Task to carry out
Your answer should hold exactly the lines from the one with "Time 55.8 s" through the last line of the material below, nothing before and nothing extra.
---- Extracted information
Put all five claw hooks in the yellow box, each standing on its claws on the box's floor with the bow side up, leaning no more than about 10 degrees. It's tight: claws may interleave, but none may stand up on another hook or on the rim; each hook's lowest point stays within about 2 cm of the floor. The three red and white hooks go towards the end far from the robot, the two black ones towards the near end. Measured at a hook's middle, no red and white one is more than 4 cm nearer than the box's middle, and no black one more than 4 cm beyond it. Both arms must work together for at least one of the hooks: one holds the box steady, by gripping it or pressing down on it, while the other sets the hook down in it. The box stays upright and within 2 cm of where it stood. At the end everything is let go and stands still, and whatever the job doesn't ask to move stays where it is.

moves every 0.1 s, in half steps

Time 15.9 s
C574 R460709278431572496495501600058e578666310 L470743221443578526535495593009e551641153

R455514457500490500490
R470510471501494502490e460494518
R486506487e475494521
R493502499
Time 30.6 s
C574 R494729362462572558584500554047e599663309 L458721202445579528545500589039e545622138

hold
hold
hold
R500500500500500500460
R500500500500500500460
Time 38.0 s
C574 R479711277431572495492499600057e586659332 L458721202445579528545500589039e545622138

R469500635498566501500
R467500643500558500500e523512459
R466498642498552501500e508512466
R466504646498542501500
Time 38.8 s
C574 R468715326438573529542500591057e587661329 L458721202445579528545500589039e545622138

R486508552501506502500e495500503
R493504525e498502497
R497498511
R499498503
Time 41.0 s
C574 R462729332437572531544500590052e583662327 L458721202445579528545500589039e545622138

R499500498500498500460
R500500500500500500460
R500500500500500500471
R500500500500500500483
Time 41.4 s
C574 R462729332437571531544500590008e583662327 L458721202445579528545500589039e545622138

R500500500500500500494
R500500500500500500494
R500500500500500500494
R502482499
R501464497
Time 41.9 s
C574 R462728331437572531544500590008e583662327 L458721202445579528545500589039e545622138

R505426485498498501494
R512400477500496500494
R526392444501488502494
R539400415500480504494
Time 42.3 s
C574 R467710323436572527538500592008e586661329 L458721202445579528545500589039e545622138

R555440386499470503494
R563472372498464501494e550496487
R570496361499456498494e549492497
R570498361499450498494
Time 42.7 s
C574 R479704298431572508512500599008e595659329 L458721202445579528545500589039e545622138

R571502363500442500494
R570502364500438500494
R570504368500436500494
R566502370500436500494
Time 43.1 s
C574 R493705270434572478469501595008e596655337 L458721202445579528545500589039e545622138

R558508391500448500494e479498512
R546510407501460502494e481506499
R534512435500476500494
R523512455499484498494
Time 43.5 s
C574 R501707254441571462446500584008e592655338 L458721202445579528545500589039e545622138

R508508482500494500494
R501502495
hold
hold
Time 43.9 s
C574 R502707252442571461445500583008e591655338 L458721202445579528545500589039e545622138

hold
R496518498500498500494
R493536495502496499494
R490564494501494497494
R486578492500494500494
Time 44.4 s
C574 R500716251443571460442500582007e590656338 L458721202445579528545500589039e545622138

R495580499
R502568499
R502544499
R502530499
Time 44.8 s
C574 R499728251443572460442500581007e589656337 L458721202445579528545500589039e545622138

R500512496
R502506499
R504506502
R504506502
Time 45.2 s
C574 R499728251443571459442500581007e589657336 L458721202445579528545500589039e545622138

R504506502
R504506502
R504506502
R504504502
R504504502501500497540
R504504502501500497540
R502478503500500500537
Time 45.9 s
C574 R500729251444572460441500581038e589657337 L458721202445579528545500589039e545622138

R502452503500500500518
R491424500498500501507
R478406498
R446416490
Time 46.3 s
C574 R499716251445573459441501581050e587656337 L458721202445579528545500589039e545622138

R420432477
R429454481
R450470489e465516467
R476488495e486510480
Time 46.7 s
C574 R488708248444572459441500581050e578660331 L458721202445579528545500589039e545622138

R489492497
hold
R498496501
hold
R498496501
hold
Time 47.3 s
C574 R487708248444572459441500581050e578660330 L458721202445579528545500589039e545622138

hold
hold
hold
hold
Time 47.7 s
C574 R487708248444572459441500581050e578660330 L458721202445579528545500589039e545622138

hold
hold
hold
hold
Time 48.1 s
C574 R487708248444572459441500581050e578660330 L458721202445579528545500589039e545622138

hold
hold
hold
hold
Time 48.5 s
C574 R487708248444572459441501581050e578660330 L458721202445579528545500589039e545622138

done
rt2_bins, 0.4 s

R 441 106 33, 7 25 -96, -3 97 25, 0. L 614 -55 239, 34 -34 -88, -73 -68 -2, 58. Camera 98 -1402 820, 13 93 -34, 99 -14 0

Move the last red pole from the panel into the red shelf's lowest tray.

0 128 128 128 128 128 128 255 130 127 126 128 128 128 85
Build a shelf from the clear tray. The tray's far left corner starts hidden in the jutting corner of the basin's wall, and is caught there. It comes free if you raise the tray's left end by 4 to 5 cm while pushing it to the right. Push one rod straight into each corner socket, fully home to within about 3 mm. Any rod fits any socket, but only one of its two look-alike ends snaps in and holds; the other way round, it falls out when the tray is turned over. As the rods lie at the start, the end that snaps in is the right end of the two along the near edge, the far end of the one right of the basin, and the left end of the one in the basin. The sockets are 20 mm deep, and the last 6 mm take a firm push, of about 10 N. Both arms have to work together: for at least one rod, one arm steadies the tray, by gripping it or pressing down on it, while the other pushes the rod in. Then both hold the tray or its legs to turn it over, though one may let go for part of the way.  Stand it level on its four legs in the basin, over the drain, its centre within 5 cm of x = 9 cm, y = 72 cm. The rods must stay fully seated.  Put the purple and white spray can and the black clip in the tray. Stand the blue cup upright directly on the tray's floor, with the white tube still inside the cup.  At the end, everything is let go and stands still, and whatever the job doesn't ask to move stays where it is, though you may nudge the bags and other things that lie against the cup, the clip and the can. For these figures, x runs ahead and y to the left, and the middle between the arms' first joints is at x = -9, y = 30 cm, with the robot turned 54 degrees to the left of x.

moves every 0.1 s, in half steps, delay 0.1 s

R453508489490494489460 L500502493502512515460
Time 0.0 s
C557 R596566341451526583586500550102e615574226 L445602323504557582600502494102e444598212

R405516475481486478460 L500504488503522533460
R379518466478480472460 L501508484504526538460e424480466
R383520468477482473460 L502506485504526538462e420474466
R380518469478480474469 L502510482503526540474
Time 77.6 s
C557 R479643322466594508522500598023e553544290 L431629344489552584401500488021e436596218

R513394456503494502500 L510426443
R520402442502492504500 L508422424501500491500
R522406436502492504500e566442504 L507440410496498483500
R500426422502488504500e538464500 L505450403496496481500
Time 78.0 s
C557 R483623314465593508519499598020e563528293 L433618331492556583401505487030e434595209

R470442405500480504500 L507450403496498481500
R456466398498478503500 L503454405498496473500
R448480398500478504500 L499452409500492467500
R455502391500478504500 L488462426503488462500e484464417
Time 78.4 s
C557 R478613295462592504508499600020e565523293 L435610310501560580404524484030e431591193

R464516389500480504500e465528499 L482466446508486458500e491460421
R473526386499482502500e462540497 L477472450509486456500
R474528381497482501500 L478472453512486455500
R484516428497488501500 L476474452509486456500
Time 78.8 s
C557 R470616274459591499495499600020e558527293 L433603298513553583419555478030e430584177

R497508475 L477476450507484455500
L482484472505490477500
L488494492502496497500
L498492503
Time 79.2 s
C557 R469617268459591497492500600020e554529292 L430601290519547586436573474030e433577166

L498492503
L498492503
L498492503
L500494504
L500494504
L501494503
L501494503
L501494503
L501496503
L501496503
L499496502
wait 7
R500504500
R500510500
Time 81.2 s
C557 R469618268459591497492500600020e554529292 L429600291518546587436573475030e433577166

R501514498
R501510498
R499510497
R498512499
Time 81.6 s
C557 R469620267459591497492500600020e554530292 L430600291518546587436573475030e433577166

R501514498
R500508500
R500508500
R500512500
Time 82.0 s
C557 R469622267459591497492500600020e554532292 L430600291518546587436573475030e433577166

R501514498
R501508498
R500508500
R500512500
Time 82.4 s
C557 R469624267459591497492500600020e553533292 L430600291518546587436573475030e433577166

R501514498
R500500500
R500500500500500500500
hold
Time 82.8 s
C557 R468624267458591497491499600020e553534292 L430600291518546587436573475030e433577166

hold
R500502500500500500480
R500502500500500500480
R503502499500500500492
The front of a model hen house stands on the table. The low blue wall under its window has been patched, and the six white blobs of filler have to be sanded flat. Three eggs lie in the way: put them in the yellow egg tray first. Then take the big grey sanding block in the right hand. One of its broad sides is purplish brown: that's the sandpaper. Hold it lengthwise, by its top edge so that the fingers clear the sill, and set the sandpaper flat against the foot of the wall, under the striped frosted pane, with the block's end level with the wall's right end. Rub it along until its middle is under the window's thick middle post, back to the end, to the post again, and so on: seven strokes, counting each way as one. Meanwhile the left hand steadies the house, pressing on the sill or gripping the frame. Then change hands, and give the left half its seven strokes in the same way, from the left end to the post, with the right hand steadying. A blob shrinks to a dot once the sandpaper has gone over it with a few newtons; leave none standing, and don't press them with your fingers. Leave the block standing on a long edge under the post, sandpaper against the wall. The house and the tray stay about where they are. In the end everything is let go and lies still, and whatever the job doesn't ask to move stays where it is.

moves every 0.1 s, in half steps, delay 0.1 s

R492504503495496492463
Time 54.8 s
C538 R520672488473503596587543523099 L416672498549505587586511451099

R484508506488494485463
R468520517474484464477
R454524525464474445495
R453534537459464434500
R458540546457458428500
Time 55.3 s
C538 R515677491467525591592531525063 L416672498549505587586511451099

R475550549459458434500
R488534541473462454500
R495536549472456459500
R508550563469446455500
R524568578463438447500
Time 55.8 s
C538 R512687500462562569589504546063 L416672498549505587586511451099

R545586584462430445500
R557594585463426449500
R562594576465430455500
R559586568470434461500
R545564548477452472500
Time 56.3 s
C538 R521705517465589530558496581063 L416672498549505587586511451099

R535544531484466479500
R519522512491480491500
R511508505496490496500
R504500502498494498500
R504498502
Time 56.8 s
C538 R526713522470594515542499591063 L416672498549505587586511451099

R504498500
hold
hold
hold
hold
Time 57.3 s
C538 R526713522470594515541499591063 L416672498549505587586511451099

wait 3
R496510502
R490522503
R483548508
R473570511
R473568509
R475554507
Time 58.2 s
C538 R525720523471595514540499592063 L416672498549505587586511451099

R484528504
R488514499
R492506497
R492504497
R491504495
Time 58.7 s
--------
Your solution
Time 55.8 s
C538 R512687500462562569589504546063 L416672498549505587586511451099

R545586584462430445500
R557594585463426449500
R562594576465430455500
R559586568470434461500
R545564548477452472500
Time 56.3 s
C538 R521705517465589530558496581063 L416672498549505587586511451099

R535544531484466479500
R519522512491480491500
R511508505496490496500
R504500502498494498500
R504498502
Time 56.8 s
C538 R526713522470594515542499591063 L416672498549505587586511451099

R504498500
hold
hold
hold
hold
Time 57.3 s
C538 R526713522470594515541499591063 L416672498549505587586511451099

wait 3
R496510502
R490522503
R483548508
R473570511
R473568509
R475554507
Time 58.2 s
C538 R525720523471595514540499592063 L416672498549505587586511451099

R484528504
R488514499
R492506497
R492504497
R491504495
Time 58.7 s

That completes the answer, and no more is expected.